Shakespeare e le tragedie per ridere

Cosa accadrebbe se una sconosciuta piombasse a Cipro per sventare i piani diabolici di Iago e restituisse a Otello la fiducia nella sua bella compagna? E che fine farebbe l'amore tra Giulietta e Romeo se qualcuno svelasse la loro relazione segreta prima di ogni spargimento di sangue donando pace e serenità alle famiglie Capuleti e Montecchi? Basta poco per trasformare due delle più famose tragedie del bardo in esilarati commedie piene di colpi di scena ed erotismo omosessuale. Perché se l'autrice è una delle scrittrici canadesi femministe più radicali, lesbica dichiarata e autrice di programmi TV di successo, è chiaro che gli ingredienti non possono che essere confusione sessuale, divertimento ma anche misteriosa ricerca di se stessi.
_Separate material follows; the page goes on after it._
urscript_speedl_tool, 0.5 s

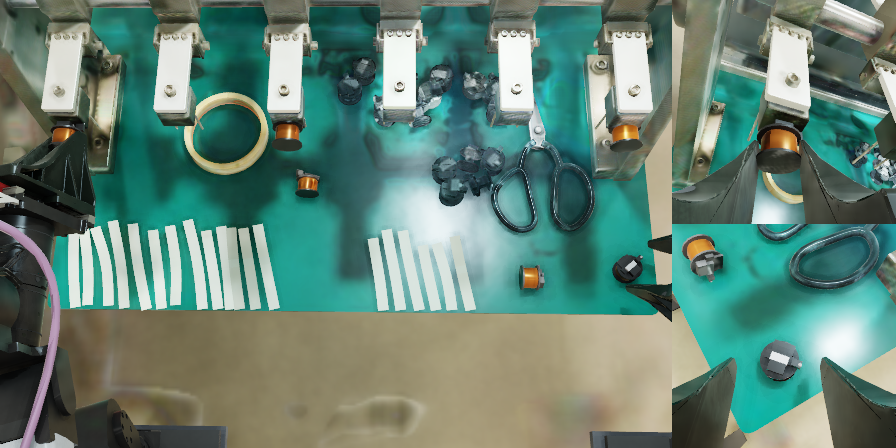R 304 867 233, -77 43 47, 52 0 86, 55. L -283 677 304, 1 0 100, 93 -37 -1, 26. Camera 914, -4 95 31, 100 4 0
Ann-Marie Macdonald, 46enne di Toronto, si accosta al teatro come attrice negli anni '70 e '80, nelle compagnie di sperimentazione canadesi che usano processi di scrittura collettiva; lavora anche con la televisione e il cinema e nel 1988 arriva al successo come autrice proprio con "Buonanotte Desdemona (buongiorno Giulietta)". La protagonista Costanza Ledbelly sta portando a termine la sua tesi di dottorato presso la Regia Università Queen's in cui cerca di dimostrare, decifrando un oscuro manoscritto, che all'origine del plot delle due tragedie shakespeariane ci sarebbero commedie scritte molto tempo prima. Ma proprio quando la sua ricerca sembra destinata a fallire, l'imbranatissima Costanza si ritrova magicamente nel luogo dell'azione: prima a Cipro dove convince Otello della fedeltà di Desdemona, salvo poi trovarsi a fronteggiare il carattere battagliero di questa, e poi a Verona dove Giulietta, stanca del maritino Romeo, si innamorerà di lei perdutamente.
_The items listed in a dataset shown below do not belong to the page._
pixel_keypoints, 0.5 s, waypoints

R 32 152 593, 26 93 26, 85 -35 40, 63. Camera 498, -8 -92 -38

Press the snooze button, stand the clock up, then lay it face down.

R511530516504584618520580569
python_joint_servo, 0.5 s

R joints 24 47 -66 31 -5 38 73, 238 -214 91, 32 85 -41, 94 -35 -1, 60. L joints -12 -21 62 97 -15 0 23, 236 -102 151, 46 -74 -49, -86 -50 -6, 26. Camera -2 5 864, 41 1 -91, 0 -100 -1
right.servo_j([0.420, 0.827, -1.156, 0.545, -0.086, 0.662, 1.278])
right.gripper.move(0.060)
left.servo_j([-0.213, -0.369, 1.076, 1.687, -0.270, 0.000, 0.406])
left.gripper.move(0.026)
Nel testo della Macdonald compaiono anche stralci o semplici battute delle opere di Shakespeare che danno alla lettura una piacevole complessità, arricchita anche dai tanti riferimenti alchemici. Il testo è stato messo in scena molte volte, con successo; in una delle ultime edizioni la stessa autrice ha partecipato come attrice nel ruolo della protagonista. La lettura del copione, però, dà l'impressione di essere molto più intrigante di qualsiasi messa in scena: permette di gustare appieno la molteplicità di livelli che costruiscono la drammaturgia, a partire da quello più evidente legato alla comicità, ma anche altri più sottili che affrontano il tema dell'identità femminile e del ruolo sessuale. Nel testo, infatti, la Macdonald propone una visione delle eroine shakespeariane ribaltata, presentandole come donne fortemente capaci di autodeterminazione, per niente succubi dei loro compagni che anzi si perdono facilmente davanti alle avversità. Insomma "Buonanotte Desdemona (buongiorno Giulietta)" è sicuramente un bel libro da leggere, chissà se è altrettanto efficace in teatro.